Trade and Remittances:
a. Merchandise Exports: Grew by 1.6% YoY in April – December 2024, with non-petroleum exports up by 7.1%.
b. Merchandise Imports: Rose by 5.2%, driven by non-oil, non-gold imports and gold imports.
c. Services Trade Surplus: Helped balance the overall trade deficit. India has the 7th-largest share in global services exports.
d. Remittances: India received the most money from abroad, driven by job creation in developed countries. (129 bn USD)
e. Current Account Deficit (CAD): Contained at 1.2% of GDP in Q2 FY 25.
Fiscal Management:
a. General Government Dis-savings: Better control has helped macro-stability.
b. Union Government: Improved fiscal discipline with a strong focus on capital expenditure.
c. State Finances: Tax revenue of the central government and states’ own tax revenue increased at a similar pace. Increased tax sharing by the central government improved the overall tax revenue position of state governments.
Inflation Trends:
d. Retail Headline Inflation: Dropped from 5.4% in FY24 to 4.9% in April – December 2024.

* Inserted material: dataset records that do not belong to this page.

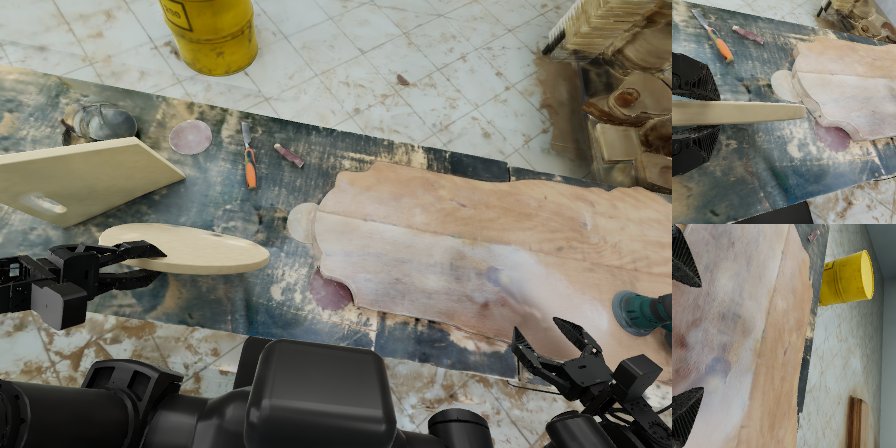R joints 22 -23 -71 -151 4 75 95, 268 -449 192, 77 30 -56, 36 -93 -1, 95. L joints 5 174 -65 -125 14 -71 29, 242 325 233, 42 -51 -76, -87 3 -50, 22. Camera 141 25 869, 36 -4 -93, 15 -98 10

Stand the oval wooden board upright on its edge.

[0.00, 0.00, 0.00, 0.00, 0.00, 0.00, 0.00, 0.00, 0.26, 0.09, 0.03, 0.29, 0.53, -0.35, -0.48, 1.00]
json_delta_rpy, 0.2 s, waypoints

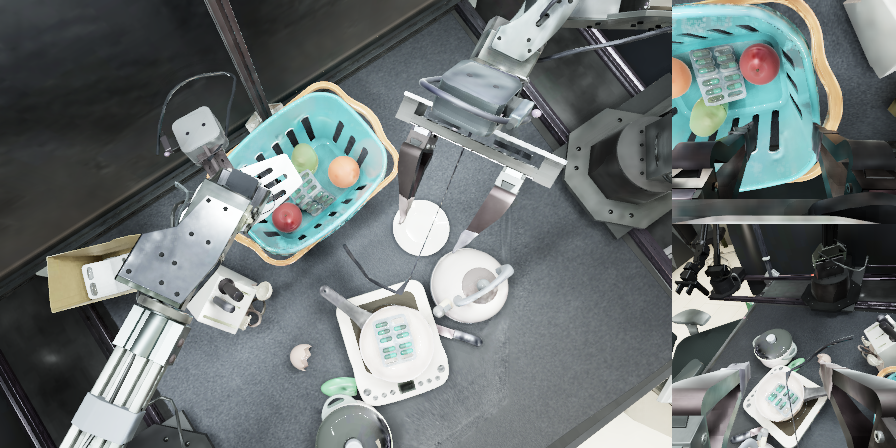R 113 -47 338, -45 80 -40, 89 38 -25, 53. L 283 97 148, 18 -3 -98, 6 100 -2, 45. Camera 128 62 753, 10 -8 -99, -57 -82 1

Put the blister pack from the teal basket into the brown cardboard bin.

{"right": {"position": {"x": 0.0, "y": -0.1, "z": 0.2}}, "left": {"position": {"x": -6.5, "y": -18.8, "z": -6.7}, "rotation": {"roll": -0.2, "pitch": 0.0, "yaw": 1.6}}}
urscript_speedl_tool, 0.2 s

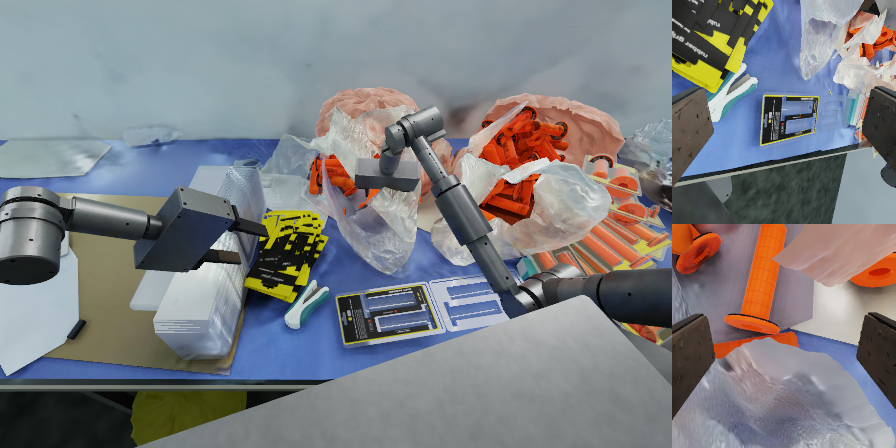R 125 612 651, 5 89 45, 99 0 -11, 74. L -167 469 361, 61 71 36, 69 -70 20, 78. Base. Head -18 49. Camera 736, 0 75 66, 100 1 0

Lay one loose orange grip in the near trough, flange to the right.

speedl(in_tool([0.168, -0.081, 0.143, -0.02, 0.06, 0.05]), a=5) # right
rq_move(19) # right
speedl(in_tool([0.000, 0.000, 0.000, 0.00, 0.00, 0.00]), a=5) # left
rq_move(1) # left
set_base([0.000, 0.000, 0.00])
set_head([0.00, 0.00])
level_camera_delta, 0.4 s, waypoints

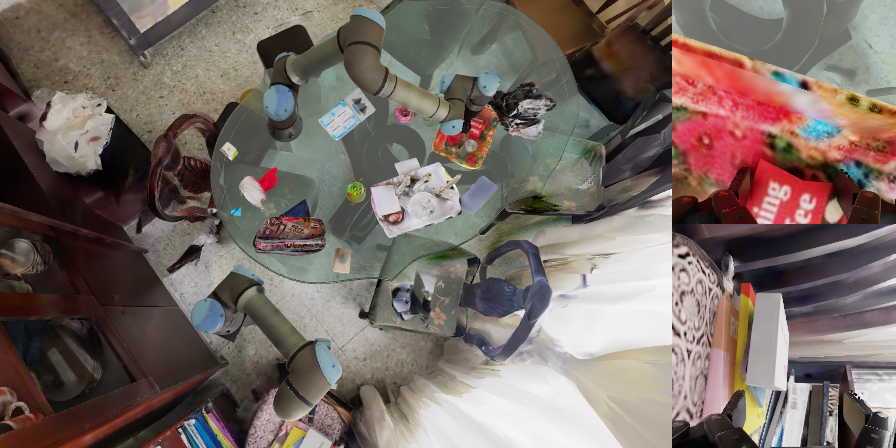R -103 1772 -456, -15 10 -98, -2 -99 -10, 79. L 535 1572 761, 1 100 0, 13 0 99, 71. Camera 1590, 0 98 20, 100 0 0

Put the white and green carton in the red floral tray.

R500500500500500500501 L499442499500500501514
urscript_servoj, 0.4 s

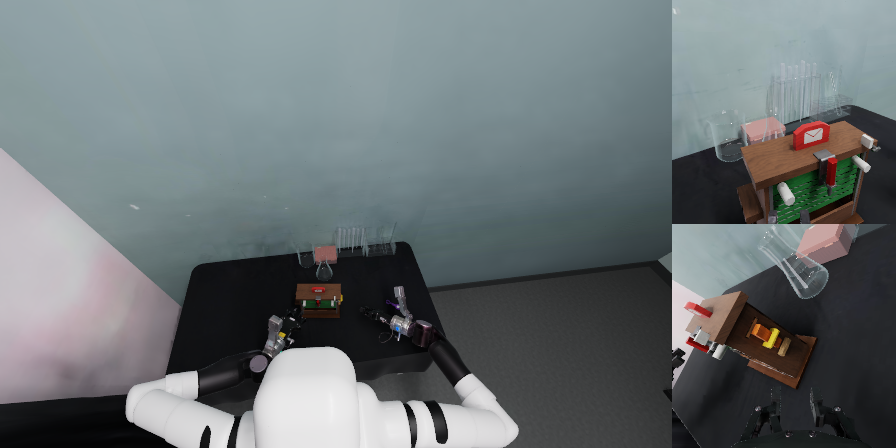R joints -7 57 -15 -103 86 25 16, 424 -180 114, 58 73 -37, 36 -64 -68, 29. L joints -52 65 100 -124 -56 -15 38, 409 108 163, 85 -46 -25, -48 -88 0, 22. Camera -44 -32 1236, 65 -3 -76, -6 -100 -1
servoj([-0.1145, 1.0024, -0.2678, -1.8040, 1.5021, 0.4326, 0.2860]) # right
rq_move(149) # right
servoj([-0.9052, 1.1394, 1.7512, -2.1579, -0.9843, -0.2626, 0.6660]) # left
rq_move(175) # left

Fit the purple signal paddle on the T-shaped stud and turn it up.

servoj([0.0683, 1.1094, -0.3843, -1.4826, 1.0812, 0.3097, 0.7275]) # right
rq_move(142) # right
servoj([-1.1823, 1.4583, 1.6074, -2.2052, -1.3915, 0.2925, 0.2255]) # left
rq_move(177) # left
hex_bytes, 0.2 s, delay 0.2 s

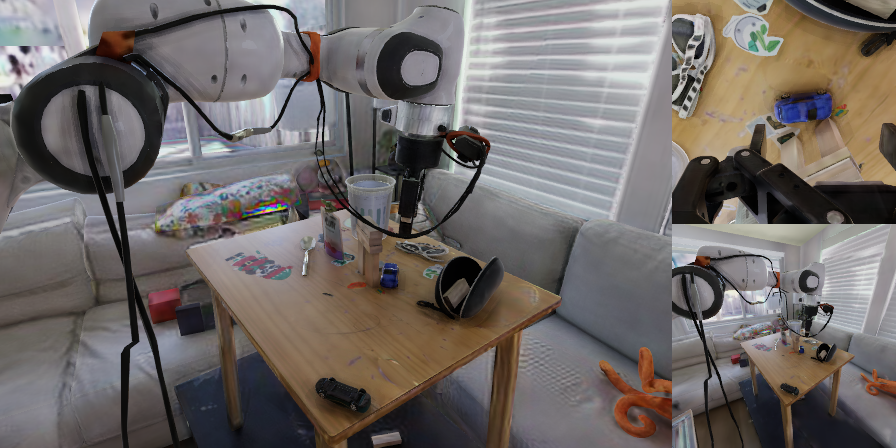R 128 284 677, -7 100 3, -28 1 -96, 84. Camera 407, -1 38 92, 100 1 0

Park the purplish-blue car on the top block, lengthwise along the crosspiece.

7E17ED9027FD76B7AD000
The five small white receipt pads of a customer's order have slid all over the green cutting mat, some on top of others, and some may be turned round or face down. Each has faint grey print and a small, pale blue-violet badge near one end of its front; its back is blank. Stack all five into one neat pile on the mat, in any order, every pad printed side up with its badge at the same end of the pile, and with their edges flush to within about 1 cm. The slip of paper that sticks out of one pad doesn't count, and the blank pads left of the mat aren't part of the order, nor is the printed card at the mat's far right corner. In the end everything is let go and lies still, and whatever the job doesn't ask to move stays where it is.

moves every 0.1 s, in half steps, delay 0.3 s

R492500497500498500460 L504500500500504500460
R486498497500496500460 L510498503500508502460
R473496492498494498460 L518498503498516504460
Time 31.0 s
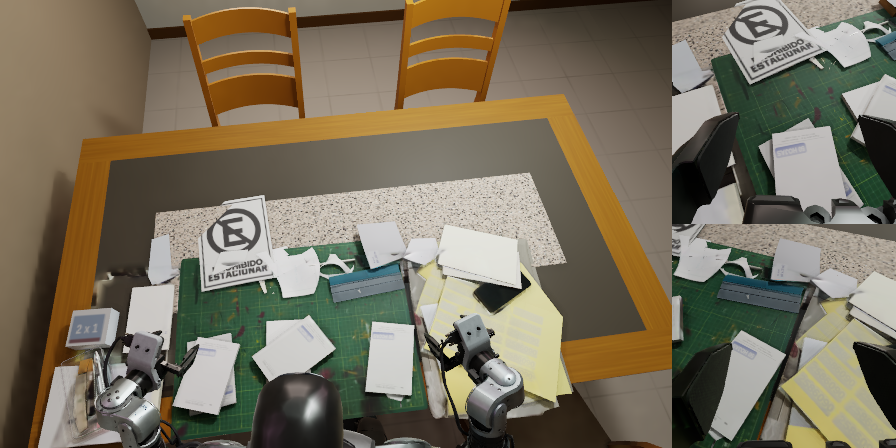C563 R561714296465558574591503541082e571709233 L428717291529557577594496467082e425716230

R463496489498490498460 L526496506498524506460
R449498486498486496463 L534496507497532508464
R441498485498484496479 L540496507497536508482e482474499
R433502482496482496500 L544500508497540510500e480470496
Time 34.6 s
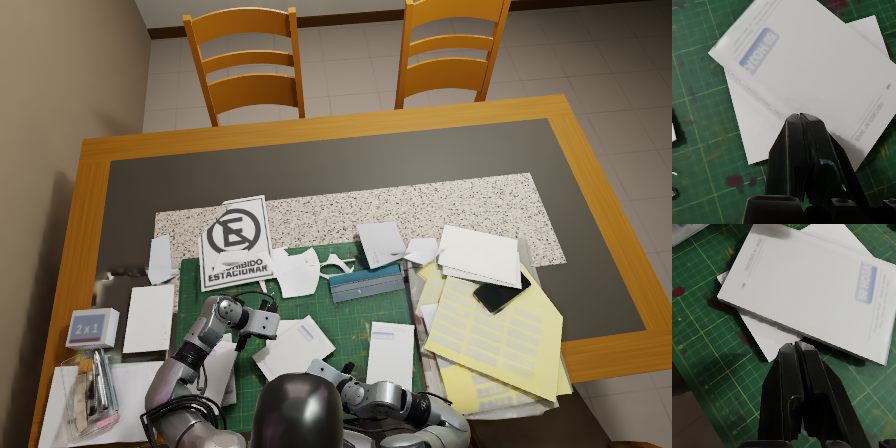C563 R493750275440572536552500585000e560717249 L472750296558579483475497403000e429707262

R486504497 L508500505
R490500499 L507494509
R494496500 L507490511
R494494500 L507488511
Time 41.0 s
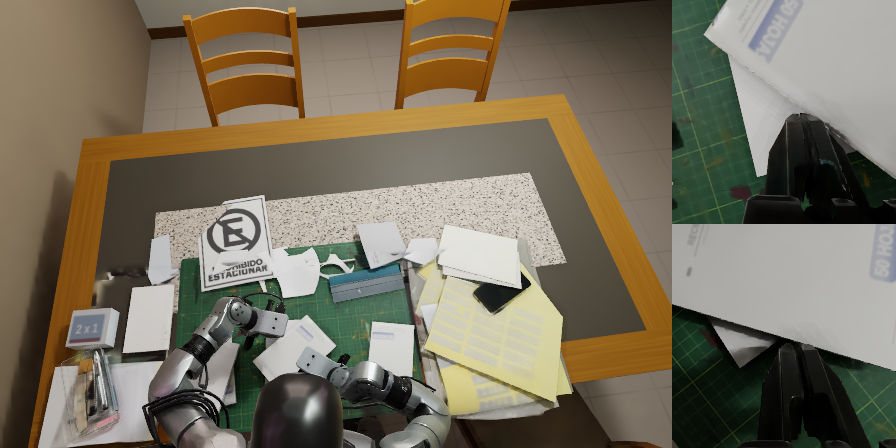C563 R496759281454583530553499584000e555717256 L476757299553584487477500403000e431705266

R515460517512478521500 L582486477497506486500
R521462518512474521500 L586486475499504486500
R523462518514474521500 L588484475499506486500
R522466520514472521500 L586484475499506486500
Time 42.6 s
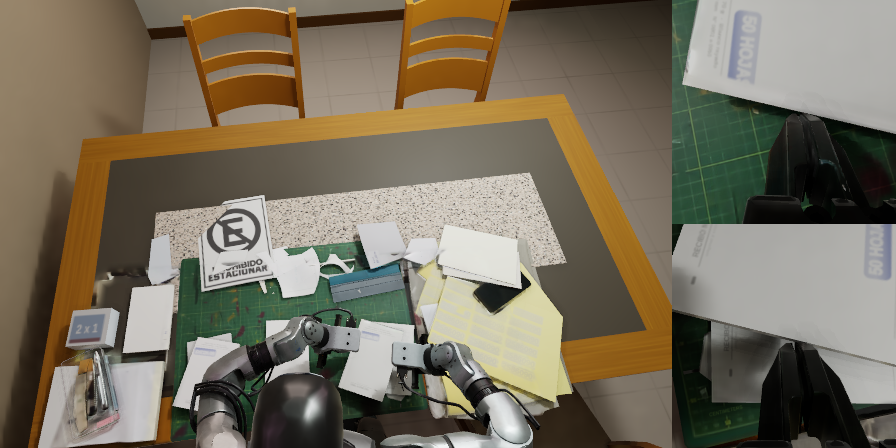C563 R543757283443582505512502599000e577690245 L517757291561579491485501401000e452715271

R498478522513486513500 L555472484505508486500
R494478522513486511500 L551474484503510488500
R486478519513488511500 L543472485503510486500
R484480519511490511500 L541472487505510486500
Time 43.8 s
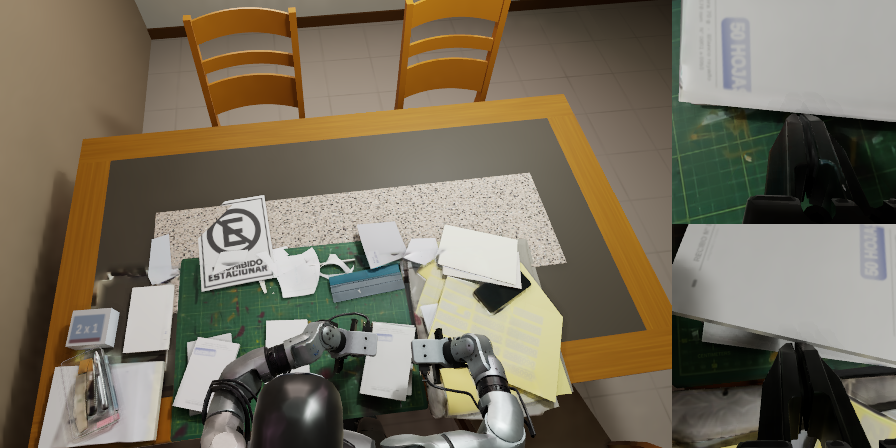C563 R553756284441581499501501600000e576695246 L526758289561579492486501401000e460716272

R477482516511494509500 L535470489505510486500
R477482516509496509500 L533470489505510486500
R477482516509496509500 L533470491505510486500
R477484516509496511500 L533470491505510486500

e. Core Inflation: Dropped by 0.9 percentage points between FY24 and April – December 2024.
f. Food Inflation: Increased from 7.5% in FY24 to 8.4% in FY25 (April-December), driven by vegetables and pulses.
- Financial Sector Prospects:
- Credit Disbursal: Growing strongly but has recently slowed.
- Stability Indicators: Declining bad loans, strong capital buffers, and good operational performance. Bad loans declined to a 12-year low of 2.6%.
- Capital-to-Risk-Weighted Assets Ratio (CRAR): Stands at 16.7% as of September 2024.
- Profitability: Banks’ profits surged by 22.2% YoY in H1 FY25.
- Labour Market:
- Unemployment Rate: Dropped from 6% in 2017-18 to 3.2% in 2023-24.
- Labour Force Participation Rate (LFPR) and Worker-to-Population Ratio (WPR): Both increased.
- Formal Sector Growth: Net EPFO subscriptions more than doubled from 61 lakh in FY19 to 131 lakh in FY24.
- Technological Developments: AI integration offers chances to boost productivity and create jobs.
Outlook and Way Forward:
a. Growth Trajectory: Steady but varies by region. Services sector drives global growth.
b. Inflationary Pressures: Easing globally but risks remain due to political issues.
c. Monetary Policies: More supportive but varies by region.
d. Domestic Outlook:
i. Rural Demand: Recovering, which is good for spending.
ii. Investment Activity: Expected to increase, supported by higher government spending and better business expectations.
iii. Food Inflation: Likely to ease in Q4 FY25 with seasonal drops in vegetable prices and crop arrivals.
iv. Growth Prospects: Expected growth in FY26 between 6.3% and 6.8%.
CONCLUSION
The global economic landscape in 2024 is characterized by moderate growth, influenced by geopolitical tensions, supply chain disruptions, and climate-related shocks. Advanced economies have shown resilience, while Asia faces challenges due to domestic issues and weak global demand. The services sector remains a bright spot, with manufacturing showing signs of recovery. Inflation is easing, but risks persist due to ongoing geopolitical tensions and commodity price volatility.